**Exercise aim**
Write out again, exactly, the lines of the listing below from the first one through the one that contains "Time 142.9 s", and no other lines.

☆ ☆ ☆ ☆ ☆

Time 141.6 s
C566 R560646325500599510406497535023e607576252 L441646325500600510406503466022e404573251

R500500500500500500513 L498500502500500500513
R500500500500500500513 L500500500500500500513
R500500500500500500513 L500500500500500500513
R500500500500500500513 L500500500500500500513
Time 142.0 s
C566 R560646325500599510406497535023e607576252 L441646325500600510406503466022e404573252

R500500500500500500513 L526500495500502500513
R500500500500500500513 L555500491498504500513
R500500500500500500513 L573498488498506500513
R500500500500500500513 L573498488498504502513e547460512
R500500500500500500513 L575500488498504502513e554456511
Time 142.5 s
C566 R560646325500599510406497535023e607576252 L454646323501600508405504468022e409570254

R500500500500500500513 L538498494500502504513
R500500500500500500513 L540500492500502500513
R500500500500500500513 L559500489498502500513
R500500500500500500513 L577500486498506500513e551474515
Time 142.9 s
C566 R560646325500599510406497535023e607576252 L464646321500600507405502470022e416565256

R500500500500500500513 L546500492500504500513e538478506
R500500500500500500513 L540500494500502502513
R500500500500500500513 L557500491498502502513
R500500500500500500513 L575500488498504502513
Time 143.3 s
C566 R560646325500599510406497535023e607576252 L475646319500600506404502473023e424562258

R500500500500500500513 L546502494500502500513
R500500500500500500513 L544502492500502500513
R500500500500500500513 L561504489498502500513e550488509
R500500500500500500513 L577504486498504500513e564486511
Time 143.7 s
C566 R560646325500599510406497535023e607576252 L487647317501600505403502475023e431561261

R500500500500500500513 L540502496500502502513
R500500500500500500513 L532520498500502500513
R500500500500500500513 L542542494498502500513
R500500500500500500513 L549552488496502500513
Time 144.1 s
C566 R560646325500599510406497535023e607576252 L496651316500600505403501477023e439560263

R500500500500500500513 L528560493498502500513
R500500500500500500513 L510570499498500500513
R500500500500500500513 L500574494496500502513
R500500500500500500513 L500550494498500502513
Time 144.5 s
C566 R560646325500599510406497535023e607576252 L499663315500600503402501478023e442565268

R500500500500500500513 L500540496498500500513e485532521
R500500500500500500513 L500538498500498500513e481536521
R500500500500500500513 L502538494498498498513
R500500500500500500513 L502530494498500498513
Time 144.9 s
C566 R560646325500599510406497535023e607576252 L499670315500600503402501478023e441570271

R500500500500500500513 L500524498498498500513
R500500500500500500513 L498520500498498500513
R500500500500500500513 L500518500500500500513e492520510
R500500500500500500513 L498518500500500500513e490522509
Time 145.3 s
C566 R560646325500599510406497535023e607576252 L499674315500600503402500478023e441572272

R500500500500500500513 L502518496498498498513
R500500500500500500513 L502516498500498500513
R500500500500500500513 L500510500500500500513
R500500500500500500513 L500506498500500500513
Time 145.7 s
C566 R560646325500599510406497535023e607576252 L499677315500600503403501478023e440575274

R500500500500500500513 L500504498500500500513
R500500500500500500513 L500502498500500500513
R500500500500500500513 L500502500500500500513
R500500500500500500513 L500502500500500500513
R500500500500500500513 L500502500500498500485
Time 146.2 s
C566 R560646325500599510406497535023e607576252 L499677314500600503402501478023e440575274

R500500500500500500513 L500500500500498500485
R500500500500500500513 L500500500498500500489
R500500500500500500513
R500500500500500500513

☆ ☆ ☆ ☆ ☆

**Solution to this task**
Time 141.6 s
C566 R560646325500599510406497535023e607576252 L441646325500600510406503466022e404573251

R500500500500500500513 L498500502500500500513
R500500500500500500513 L500500500500500500513
R500500500500500500513 L500500500500500500513
R500500500500500500513 L500500500500500500513
Time 142.0 s
C566 R560646325500599510406497535023e607576252 L441646325500600510406503466022e404573252

R500500500500500500513 L526500495500502500513
R500500500500500500513 L555500491498504500513
R500500500500500500513 L573498488498506500513
R500500500500500500513 L573498488498504502513e547460512
R500500500500500500513 L575500488498504502513e554456511
Time 142.5 s
C566 R560646325500599510406497535023e607576252 L454646323501600508405504468022e409570254

R500500500500500500513 L538498494500502504513
R500500500500500500513 L540500492500502500513
R500500500500500500513 L559500489498502500513
R500500500500500500513 L577500486498506500513e551474515
Time 142.9 s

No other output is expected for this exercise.